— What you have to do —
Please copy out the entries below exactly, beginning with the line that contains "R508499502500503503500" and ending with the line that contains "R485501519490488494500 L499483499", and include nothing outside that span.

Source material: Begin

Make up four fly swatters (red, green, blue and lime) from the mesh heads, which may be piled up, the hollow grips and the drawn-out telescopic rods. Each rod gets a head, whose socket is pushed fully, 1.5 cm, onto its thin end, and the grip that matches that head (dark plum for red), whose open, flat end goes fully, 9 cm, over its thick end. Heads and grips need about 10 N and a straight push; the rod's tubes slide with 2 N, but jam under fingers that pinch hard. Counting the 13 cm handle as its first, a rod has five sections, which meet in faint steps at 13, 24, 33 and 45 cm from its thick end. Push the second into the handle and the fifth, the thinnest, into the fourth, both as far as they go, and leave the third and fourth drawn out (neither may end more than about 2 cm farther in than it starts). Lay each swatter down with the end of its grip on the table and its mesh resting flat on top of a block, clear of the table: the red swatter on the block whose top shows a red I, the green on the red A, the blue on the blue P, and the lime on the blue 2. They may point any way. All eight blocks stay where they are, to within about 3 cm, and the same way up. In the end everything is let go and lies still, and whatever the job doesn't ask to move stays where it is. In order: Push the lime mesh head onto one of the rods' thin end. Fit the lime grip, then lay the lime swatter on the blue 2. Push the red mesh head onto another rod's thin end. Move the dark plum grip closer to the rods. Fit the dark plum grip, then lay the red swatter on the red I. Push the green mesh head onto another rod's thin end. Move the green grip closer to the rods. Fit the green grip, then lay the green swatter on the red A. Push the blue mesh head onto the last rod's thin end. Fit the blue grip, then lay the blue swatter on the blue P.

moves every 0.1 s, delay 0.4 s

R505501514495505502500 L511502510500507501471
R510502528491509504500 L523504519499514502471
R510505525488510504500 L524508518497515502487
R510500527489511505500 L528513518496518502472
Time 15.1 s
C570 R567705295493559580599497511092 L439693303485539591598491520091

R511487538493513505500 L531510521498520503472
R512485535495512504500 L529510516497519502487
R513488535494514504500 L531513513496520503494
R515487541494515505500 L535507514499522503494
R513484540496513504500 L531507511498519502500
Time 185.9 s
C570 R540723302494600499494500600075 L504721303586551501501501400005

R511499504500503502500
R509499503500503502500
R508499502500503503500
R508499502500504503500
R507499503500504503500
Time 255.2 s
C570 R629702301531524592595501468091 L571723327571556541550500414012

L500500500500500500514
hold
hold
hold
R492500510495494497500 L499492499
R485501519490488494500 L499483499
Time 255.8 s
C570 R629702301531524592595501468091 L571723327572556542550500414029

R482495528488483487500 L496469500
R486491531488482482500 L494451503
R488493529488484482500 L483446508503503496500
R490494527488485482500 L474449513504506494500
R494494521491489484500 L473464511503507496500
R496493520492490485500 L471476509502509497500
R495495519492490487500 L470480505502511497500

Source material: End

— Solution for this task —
R508499502500503503500
R508499502500504503500
R507499503500504503500
Time 255.2 s
C570 R629702301531524592595501468091 L571723327571556541550500414012

L500500500500500500514
hold
hold
hold
R492500510495494497500 L499492499
R485501519490488494500 L499483499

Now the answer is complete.